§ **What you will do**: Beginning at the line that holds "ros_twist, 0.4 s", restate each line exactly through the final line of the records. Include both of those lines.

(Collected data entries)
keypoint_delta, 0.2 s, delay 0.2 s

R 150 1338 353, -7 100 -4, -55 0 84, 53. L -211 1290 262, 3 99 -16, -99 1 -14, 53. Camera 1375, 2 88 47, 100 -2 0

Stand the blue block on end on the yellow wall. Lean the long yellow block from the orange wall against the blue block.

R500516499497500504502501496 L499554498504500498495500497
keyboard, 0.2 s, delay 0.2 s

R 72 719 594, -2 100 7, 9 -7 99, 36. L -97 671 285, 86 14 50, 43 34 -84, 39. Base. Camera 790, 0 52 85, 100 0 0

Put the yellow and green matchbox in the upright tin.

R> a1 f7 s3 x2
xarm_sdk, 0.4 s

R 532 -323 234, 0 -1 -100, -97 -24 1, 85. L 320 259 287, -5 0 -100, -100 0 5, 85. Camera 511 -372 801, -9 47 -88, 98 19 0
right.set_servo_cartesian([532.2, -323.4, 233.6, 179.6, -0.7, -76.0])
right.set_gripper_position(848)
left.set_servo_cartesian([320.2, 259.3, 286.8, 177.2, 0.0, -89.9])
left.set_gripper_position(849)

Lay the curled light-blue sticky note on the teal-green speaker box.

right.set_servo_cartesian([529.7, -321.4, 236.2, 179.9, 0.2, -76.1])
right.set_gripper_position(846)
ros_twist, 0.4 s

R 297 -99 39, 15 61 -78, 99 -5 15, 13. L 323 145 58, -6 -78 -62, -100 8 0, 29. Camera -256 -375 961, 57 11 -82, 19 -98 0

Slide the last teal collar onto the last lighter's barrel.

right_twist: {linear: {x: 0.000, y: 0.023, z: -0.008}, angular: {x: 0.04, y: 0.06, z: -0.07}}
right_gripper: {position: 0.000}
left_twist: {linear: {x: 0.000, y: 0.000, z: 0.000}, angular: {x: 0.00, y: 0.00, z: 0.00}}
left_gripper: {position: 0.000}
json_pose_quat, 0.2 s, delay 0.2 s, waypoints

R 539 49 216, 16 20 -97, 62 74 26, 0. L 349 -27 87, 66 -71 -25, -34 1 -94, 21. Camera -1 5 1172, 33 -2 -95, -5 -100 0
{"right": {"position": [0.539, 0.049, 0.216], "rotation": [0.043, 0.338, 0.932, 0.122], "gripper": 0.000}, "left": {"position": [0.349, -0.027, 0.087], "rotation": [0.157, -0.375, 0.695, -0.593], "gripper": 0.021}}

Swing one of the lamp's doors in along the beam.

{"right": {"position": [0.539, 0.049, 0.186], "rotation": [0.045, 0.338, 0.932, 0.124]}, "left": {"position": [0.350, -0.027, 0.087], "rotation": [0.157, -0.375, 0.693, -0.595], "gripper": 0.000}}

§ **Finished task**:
ros_twist, 0.4 s

R 297 -99 39, 15 61 -78, 99 -5 15, 13. L 323 145 58, -6 -78 -62, -100 8 0, 29. Camera -256 -375 961, 57 11 -82, 19 -98 0

Slide the last teal collar onto the last lighter's barrel.

right_twist: {linear: {x: 0.000, y: 0.023, z: -0.008}, angular: {x: 0.04, y: 0.06, z: -0.07}}
right_gripper: {position: 0.000}
left_twist: {linear: {x: 0.000, y: 0.000, z: 0.000}, angular: {x: 0.00, y: 0.00, z: 0.00}}
left_gripper: {position: 0.000}
json_pose_quat, 0.2 s, delay 0.2 s, waypoints

R 539 49 216, 16 20 -97, 62 74 26, 0. L 349 -27 87, 66 -71 -25, -34 1 -94, 21. Camera -1 5 1172, 33 -2 -95, -5 -100 0
{"right": {"position": [0.539, 0.049, 0.216], "rotation": [0.043, 0.338, 0.932, 0.122], "gripper": 0.000}, "left": {"position": [0.349, -0.027, 0.087], "rotation": [0.157, -0.375, 0.695, -0.593], "gripper": 0.021}}

Swing one of the lamp's doors in along the beam.

{"right": {"position": [0.539, 0.049, 0.186], "rotation": [0.045, 0.338, 0.932, 0.124]}, "left": {"position": [0.350, -0.027, 0.087], "rotation": [0.157, -0.375, 0.693, -0.595], "gripper": 0.000}}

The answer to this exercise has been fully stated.